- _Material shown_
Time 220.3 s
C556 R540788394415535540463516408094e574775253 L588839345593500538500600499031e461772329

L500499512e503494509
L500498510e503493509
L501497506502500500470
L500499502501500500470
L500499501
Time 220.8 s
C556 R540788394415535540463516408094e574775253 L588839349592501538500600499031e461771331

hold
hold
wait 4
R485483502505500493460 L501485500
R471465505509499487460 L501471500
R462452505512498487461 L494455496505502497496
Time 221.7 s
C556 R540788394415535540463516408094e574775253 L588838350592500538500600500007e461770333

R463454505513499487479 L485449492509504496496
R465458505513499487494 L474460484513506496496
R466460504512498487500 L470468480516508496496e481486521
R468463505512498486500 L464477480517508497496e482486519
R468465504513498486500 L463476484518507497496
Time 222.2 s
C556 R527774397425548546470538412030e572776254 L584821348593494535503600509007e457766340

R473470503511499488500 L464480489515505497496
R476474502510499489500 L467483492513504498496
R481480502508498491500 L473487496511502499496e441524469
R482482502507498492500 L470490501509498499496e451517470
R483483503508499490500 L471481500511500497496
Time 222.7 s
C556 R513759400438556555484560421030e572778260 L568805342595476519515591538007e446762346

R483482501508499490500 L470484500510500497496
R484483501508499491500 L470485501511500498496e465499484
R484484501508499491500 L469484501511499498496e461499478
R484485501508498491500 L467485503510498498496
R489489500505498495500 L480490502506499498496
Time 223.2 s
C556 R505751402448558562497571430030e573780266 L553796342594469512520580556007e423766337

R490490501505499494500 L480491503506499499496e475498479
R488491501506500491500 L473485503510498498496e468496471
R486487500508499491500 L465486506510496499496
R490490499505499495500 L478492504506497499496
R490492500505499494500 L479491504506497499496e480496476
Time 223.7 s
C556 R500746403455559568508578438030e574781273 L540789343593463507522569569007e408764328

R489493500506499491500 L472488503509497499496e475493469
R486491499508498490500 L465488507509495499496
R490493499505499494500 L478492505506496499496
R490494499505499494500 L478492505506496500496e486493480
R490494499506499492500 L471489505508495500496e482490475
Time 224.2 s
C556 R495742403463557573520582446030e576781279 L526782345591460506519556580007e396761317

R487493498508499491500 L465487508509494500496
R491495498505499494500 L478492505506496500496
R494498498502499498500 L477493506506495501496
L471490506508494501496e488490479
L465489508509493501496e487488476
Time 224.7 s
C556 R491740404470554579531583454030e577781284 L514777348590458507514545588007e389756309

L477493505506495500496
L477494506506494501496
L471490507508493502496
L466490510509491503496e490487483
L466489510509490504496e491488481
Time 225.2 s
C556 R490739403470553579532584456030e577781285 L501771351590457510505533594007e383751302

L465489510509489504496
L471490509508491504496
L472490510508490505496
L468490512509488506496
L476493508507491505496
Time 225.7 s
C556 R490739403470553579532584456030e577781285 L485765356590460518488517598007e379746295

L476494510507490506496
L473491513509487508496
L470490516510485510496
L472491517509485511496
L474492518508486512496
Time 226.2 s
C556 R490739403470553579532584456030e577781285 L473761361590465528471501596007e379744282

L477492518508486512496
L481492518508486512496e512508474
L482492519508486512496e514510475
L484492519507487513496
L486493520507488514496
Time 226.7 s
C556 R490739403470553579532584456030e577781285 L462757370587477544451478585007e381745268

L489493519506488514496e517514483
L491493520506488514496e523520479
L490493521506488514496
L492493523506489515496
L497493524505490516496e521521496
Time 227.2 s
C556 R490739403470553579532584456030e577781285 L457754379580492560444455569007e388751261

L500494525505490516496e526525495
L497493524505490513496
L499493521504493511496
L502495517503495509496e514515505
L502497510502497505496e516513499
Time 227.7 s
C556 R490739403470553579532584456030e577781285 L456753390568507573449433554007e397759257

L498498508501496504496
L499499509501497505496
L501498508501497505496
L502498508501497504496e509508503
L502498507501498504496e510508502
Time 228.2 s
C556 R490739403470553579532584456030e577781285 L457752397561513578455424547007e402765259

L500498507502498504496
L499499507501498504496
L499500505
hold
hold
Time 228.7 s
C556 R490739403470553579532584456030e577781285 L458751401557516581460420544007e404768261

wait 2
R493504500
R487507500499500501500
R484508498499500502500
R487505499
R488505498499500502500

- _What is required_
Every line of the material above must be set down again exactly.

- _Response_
Time 220.3 s
C556 R540788394415535540463516408094e574775253 L588839345593500538500600499031e461772329

L500499512e503494509
L500498510e503493509
L501497506502500500470
L500499502501500500470
L500499501
Time 220.8 s
C556 R540788394415535540463516408094e574775253 L588839349592501538500600499031e461771331

hold
hold
wait 4
R485483502505500493460 L501485500
R471465505509499487460 L501471500
R462452505512498487461 L494455496505502497496
Time 221.7 s
C556 R540788394415535540463516408094e574775253 L588838350592500538500600500007e461770333

R463454505513499487479 L485449492509504496496
R465458505513499487494 L474460484513506496496
R466460504512498487500 L470468480516508496496e481486521
R468463505512498486500 L464477480517508497496e482486519
R468465504513498486500 L463476484518507497496
Time 222.2 s
C556 R527774397425548546470538412030e572776254 L584821348593494535503600509007e457766340

R473470503511499488500 L464480489515505497496
R476474502510499489500 L467483492513504498496
R481480502508498491500 L473487496511502499496e441524469
R482482502507498492500 L470490501509498499496e451517470
R483483503508499490500 L471481500511500497496
Time 222.7 s
C556 R513759400438556555484560421030e572778260 L568805342595476519515591538007e446762346

R483482501508499490500 L470484500510500497496
R484483501508499491500 L470485501511500498496e465499484
R484484501508499491500 L469484501511499498496e461499478
R484485501508498491500 L467485503510498498496
R489489500505498495500 L480490502506499498496
Time 223.2 s
C556 R505751402448558562497571430030e573780266 L553796342594469512520580556007e423766337

R490490501505499494500 L480491503506499499496e475498479
R488491501506500491500 L473485503510498498496e468496471
R486487500508499491500 L465486506510496499496
R490490499505499495500 L478492504506497499496
R490492500505499494500 L479491504506497499496e480496476
Time 223.7 s
C556 R500746403455559568508578438030e574781273 L540789343593463507522569569007e408764328

R489493500506499491500 L472488503509497499496e475493469
R486491499508498490500 L465488507509495499496
R490493499505499494500 L478492505506496499496
R490494499505499494500 L478492505506496500496e486493480
R490494499506499492500 L471489505508495500496e482490475
Time 224.2 s
C556 R495742403463557573520582446030e576781279 L526782345591460506519556580007e396761317

R487493498508499491500 L465487508509494500496
R491495498505499494500 L478492505506496500496
R494498498502499498500 L477493506506495501496
L471490506508494501496e488490479
L465489508509493501496e487488476
Time 224.7 s
C556 R491740404470554579531583454030e577781284 L514777348590458507514545588007e389756309

L477493505506495500496
L477494506506494501496
L471490507508493502496
L466490510509491503496e490487483
L466489510509490504496e491488481
Time 225.2 s
C556 R490739403470553579532584456030e577781285 L501771351590457510505533594007e383751302

L465489510509489504496
L471490509508491504496
L472490510508490505496
L468490512509488506496
L476493508507491505496
Time 225.7 s
C556 R490739403470553579532584456030e577781285 L485765356590460518488517598007e379746295

L476494510507490506496
L473491513509487508496
L470490516510485510496
L472491517509485511496
L474492518508486512496
Time 226.2 s
C556 R490739403470553579532584456030e577781285 L473761361590465528471501596007e379744282

L477492518508486512496
L481492518508486512496e512508474
L482492519508486512496e514510475
L484492519507487513496
L486493520507488514496
Time 226.7 s
C556 R490739403470553579532584456030e577781285 L462757370587477544451478585007e381745268

L489493519506488514496e517514483
L491493520506488514496e523520479
L490493521506488514496
L492493523506489515496
L497493524505490516496e521521496
Time 227.2 s
C556 R490739403470553579532584456030e577781285 L457754379580492560444455569007e388751261

L500494525505490516496e526525495
L497493524505490513496
L499493521504493511496
L502495517503495509496e514515505
L502497510502497505496e516513499
Time 227.7 s
C556 R490739403470553579532584456030e577781285 L456753390568507573449433554007e397759257

L498498508501496504496
L499499509501497505496
L501498508501497505496
L502498508501497504496e509508503
L502498507501498504496e510508502
Time 228.2 s
C556 R490739403470553579532584456030e577781285 L457752397561513578455424547007e402765259

L500498507502498504496
L499499507501498504496
L499500505
hold
hold
Time 228.7 s
C556 R490739403470553579532584456030e577781285 L458751401557516581460420544007e404768261

wait 2
R493504500
R487507500499500501500
R484508498499500502500
R487505499
R488505498499500502500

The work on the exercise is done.